El principito fue nuevamente a ver a las rosas. 
-No se parecen en absoluto a mi rosa; no son nada aún -les dijo-. Nadie las ha domesticado y no han domesticado a nadie. Ustedes son como era mi zorro. No era más que un zorro semejante a cien mil otros. Pero yo lo hice mi amigo, y ahora es único en el mundo.
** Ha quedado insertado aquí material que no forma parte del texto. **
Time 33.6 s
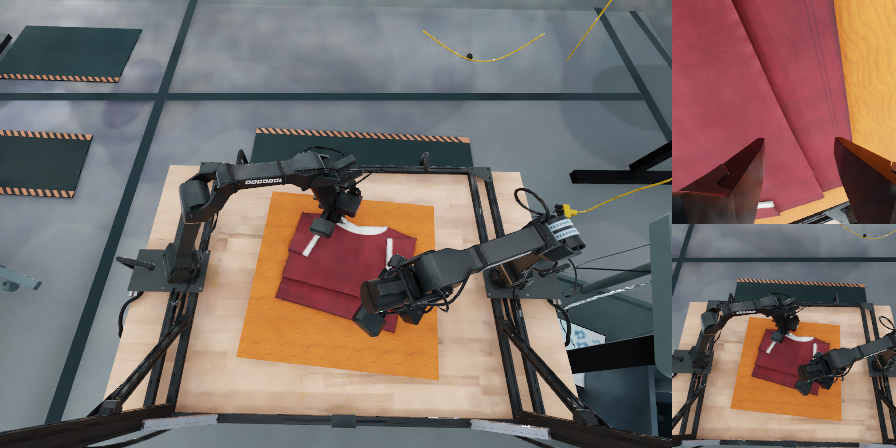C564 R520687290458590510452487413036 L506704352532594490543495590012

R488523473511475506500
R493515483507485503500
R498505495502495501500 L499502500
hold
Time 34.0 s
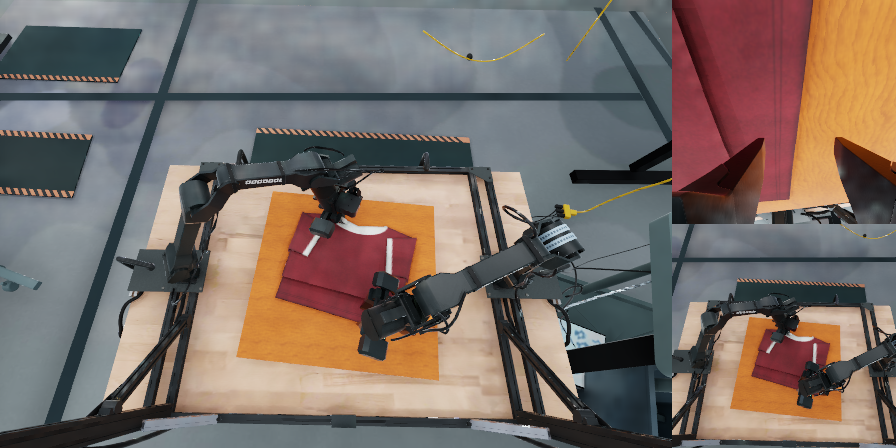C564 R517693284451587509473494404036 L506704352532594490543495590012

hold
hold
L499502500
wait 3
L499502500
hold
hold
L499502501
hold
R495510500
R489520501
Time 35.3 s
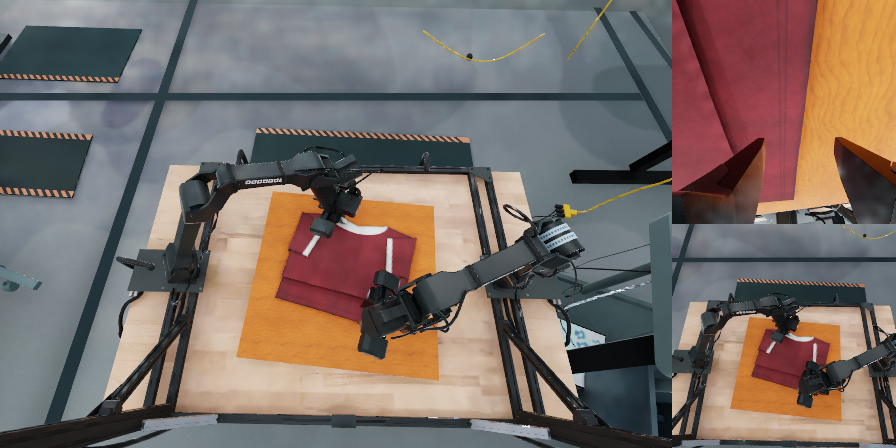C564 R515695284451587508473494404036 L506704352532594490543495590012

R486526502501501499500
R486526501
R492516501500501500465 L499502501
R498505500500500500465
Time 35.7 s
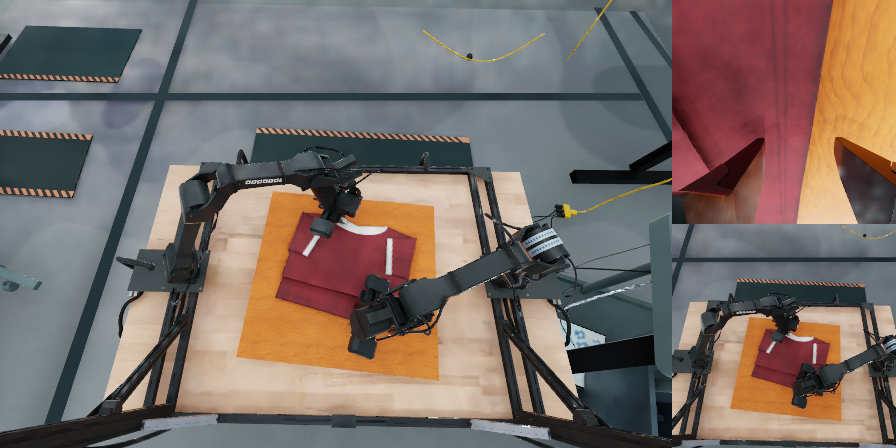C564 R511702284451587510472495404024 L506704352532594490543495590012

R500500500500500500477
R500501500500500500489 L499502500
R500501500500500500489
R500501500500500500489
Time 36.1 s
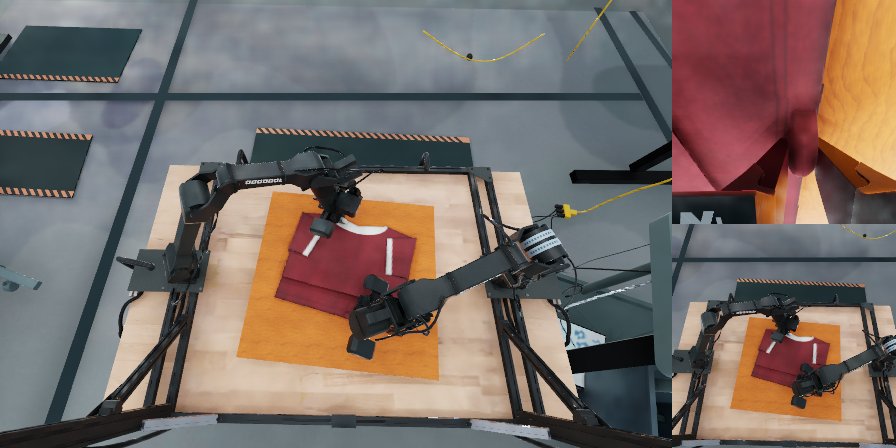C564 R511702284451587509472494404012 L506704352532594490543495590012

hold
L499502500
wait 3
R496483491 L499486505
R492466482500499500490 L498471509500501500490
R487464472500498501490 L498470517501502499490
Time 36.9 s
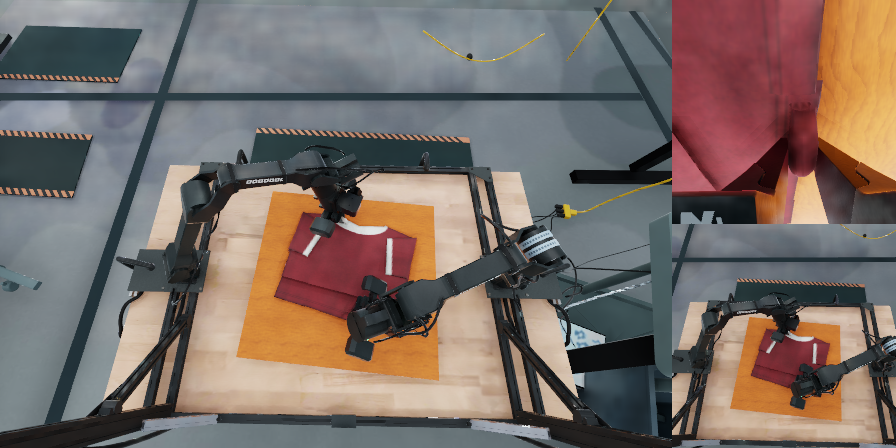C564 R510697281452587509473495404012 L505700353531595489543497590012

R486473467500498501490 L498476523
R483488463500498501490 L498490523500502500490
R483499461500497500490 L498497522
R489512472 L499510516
Y las rosas se sintieron molestas.
-Ustedes son bellas, pero están vacías -les dijo-. No se puede morir por ustedes. Por cierto, cualquiera que pase creerá que mi rosa se les parece. Pero para mí ella es más importante que todas ustedes, porque yo la regué, la protegí bajo la campana de cristal, la abrigué con el biombo, le maté las orugas (salvo dos o tres a causas de las mariposas), la escuché quejarse, alabarse, y algunas veces hasta callarse, porque esa rosa es mi rosa.
Y volvió con el zorro: 
-Adiós -le dijo.
-Adiós -dijo el zorro-. He aquí mi secreto. Es muy sencillo: solo se ve bien con el corazón. Lo esencial es invisible a los ojos.
-Lo esencial es invisible a los ojos -repitió el principito, para acordarse.
-El tiempo que tú perdiste por tu rosa es lo que hace que tu rosa sea tan importante.
-El tiempo que perdí por mi rosa... -dijo el principito, para no olvidarlo.
-Los hombres han olvidado esta verdad -dijo el zorro-. Pero tú no debes olvidarla. Eres responsable por siempre de lo que has domesticado. Eres responsable de tu rosa...
-Soy responsable de mi rosa... -repitió el principito, para acordarse.